Concept and examples of the fluorogen-based reporters operating by intramolecular rotation. Adapted with permission from Ref. 6. Copyright (2017) American Chemical Society.

Figure 3

(A) The interactions between the DIR sulfonate and M8VL show the two orientations of the bound DIR in the crystal structure (green and yellow), and the A (light blue) and B (blue) VL chains. CDR2 is colored pink. SerB56 and ArgA53 also sample two alternate conformations. One sulfonate (top) has more interactions with the protein than the alternate (bottom) sulfonate. Adapted with permission from Ref. 20. Copyright (2012) American Chemical Society. (B) MG interactions with L5*. Spatial distribution of amino acid side chains that contact MG. Shown are contacting side chains from both VL A (black letters) and VL B (red letters) that comprise a set of pairwise symmetrical locations and orientations. Adapted with permission from Ref. 21.

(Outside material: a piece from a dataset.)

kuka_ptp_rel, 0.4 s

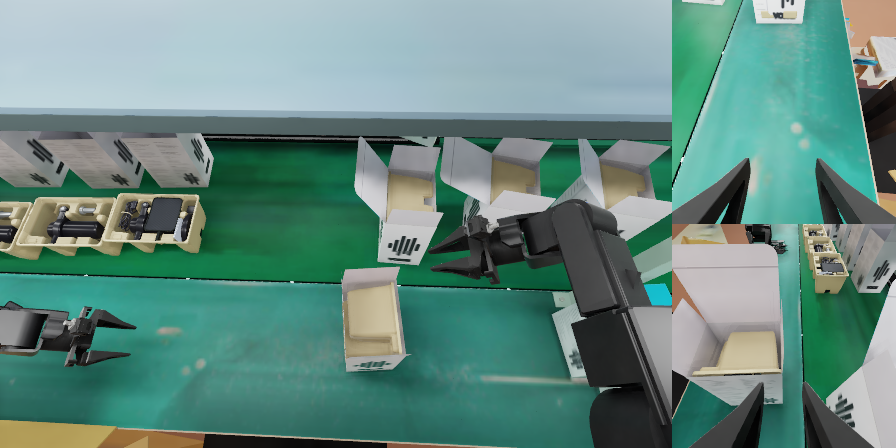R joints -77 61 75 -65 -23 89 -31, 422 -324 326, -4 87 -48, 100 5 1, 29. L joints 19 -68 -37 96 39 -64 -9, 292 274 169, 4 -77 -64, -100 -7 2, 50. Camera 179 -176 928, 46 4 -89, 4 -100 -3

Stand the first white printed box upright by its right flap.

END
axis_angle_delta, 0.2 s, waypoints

The variations of the FAPs

For many of the scFvs, both VH and VL domains are essential for dye binding and fluorescence, however, the analysis of other scFvs revealed that either VH or the VL domain alone is sufficient to cause the fluorogenic dye activation19, 22 (Table 1). The existence of FAPs comprised of only of VH or VL domains that activate MG, such as L5, H6 and H8 FAPs, have already been demonstrated by Szent-Gyorgyi et al.. In order to discover more desirable FAPs with appropriate and superior properties, such as high quantum yield and binding affinity, scFvs-based FAPs have been reconstructed and researched. For instance, the L5* FAP is a VL domain that binds MG to activate intense fluorescence, which is a leucine-to-serine point mutant (Ser89) obtained by directed evolution of L5. L5* binds to MG to form a bright fluorescent complex that improves on the quantum yield of the original L5 FAP by about 5-fold (quantum yield = 0.24). Another improved version of L5, the dL5** FAP (quantum yield = 0.20), is a synthetic dimer of a light chain with a disulfide forming pair of cysteines in each monomer. When expressed as a monomer putatively assembled into ternary complex with MG dye, the dL5** FAP confers tighter binding while maintaining increased brightness. The VH domain alone FAP, dH6.2 FAP, is a synthetic dimer derived from a heavy chain with the second cysteine changed to alanine in each monomer. This kind of FAP was normally bright but considerably less photostable across multiple compartments, which has proven useful for super-resolution imaging.

Table 1

Properties of FAPs and fluorogens. Fluorogens are derivatives of MG or TO, FAPs are comprised of hypervariable heavy (H) and light (L) chains joined by a flexible linker. All information is taken from Refs. 18, 21.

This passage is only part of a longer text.